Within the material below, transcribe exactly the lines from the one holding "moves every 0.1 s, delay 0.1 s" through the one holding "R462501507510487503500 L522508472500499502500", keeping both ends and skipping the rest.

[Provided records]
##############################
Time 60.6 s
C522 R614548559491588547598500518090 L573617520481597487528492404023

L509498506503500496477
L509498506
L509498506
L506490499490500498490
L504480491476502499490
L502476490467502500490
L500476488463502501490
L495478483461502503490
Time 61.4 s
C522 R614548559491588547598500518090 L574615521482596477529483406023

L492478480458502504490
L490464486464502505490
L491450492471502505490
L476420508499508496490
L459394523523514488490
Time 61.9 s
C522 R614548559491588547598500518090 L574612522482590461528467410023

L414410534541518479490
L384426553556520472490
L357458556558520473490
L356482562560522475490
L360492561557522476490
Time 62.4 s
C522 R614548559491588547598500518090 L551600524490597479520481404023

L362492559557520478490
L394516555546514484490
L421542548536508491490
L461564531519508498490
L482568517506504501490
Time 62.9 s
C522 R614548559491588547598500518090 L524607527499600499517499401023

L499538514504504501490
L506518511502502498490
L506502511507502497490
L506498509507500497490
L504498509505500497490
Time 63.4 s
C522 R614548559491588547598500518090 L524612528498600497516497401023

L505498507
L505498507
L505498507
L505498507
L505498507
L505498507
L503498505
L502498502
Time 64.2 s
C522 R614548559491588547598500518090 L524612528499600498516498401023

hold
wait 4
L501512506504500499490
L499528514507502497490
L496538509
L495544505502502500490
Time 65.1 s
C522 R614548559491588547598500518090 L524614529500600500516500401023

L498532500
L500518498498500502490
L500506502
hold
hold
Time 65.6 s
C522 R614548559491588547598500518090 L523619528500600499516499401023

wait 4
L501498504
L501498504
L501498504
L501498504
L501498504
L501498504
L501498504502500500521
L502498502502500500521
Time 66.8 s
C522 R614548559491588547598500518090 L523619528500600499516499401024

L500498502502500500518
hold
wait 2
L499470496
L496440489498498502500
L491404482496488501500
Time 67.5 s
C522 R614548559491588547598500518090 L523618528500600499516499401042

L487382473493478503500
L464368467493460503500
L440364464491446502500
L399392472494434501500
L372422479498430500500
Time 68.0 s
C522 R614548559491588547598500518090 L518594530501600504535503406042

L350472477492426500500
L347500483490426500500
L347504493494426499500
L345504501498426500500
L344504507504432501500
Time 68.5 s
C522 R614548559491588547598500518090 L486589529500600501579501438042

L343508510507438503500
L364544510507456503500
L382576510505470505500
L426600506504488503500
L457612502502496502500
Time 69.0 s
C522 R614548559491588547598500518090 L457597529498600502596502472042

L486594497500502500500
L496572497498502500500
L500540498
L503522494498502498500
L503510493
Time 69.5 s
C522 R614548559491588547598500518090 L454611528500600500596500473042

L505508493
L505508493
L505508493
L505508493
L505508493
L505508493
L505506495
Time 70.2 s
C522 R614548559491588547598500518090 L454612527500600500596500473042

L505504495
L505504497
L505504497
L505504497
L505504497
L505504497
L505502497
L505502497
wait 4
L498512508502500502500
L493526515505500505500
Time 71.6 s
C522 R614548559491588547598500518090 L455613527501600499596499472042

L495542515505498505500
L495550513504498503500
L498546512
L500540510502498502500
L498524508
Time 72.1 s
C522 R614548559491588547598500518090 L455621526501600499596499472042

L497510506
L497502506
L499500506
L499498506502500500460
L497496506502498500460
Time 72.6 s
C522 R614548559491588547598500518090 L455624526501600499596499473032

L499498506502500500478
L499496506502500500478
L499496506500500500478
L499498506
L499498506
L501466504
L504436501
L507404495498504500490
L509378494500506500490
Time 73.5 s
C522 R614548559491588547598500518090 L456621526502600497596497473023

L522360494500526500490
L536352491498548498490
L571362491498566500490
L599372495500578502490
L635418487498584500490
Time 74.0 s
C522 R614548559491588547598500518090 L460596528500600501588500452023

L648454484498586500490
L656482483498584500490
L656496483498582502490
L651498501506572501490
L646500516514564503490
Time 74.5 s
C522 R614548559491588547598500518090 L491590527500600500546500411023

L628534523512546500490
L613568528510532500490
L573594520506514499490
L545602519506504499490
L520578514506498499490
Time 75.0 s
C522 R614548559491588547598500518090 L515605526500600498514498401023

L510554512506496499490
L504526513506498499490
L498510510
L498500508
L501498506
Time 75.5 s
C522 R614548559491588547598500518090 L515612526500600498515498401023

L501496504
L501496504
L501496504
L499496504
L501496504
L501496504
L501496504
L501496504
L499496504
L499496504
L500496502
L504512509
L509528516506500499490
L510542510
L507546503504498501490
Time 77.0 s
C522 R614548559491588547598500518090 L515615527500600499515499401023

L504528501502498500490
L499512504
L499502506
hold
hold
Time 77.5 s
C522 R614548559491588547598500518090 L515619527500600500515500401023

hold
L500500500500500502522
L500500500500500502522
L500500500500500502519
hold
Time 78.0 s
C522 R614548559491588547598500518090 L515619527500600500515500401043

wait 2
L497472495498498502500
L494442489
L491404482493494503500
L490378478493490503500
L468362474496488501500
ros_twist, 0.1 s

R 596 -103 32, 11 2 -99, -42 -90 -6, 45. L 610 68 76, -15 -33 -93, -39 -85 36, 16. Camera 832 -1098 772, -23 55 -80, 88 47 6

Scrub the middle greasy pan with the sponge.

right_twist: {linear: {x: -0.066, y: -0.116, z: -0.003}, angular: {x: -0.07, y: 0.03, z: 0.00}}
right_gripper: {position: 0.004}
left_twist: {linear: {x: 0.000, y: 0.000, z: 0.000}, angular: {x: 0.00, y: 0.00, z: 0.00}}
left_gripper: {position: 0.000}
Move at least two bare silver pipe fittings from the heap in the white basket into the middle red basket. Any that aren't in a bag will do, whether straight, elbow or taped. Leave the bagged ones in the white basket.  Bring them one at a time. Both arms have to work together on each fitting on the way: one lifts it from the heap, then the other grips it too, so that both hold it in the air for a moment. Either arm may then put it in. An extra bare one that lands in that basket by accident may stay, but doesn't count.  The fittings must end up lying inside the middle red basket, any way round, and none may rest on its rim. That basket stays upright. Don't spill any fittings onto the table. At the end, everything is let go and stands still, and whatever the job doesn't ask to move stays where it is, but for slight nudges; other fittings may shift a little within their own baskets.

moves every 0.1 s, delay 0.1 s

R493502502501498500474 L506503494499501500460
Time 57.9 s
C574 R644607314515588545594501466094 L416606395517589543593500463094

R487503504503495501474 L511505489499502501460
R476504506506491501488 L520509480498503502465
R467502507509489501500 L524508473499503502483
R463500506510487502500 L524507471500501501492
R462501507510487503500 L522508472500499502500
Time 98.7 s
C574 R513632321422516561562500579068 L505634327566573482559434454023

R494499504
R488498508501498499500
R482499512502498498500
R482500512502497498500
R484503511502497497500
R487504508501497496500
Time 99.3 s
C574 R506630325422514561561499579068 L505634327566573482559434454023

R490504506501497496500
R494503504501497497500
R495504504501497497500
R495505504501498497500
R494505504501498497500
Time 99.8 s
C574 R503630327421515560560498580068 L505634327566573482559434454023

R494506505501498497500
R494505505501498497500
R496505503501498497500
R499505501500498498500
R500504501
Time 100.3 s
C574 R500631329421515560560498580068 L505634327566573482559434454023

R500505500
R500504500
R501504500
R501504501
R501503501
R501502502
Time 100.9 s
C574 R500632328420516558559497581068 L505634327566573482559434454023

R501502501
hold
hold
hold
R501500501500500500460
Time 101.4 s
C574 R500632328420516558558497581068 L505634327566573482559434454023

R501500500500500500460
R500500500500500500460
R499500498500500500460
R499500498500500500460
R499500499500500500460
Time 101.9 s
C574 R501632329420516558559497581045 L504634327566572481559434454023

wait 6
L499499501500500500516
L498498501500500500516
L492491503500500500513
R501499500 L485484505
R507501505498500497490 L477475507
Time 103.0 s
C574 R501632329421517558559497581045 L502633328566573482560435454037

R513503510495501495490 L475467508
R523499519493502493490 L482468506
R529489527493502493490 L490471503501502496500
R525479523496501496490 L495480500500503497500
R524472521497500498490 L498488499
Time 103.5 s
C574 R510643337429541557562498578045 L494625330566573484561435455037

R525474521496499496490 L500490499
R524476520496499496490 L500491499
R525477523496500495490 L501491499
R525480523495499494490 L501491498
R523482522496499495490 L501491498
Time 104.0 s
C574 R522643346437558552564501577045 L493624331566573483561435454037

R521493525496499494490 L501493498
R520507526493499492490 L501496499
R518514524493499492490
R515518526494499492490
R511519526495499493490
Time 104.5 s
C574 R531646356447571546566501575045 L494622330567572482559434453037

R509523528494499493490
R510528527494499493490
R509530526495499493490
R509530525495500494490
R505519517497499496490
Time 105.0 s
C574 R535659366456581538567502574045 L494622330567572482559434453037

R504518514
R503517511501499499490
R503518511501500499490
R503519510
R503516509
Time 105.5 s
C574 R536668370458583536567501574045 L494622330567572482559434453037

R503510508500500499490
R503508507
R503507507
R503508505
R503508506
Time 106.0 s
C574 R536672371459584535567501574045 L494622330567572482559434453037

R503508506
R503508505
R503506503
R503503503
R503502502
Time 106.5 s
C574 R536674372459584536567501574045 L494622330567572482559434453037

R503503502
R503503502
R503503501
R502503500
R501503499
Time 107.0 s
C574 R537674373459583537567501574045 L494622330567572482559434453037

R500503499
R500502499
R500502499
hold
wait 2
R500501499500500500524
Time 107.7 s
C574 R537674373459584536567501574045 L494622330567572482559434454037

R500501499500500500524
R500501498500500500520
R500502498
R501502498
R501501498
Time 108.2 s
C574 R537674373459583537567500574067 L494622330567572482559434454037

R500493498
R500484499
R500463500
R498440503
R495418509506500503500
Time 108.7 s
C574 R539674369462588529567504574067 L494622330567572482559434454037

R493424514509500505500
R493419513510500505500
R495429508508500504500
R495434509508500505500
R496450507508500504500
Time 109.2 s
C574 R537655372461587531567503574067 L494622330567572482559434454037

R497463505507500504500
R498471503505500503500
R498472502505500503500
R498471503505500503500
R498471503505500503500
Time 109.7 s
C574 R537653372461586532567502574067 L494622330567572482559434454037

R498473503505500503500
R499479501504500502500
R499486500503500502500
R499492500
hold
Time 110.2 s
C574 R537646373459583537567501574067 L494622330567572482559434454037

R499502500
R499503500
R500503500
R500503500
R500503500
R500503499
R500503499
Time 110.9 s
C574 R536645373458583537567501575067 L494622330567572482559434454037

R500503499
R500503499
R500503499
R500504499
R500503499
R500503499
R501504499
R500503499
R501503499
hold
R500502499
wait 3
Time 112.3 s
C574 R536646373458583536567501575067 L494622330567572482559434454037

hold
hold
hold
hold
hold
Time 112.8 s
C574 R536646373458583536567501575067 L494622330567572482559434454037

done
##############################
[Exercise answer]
moves every 0.1 s, delay 0.1 s

R493502502501498500474 L506503494499501500460
Time 57.9 s
C574 R644607314515588545594501466094 L416606395517589543593500463094

R487503504503495501474 L511505489499502501460
R476504506506491501488 L520509480498503502465
R467502507509489501500 L524508473499503502483
R463500506510487502500 L524507471500501501492
R462501507510487503500 L522508472500499502500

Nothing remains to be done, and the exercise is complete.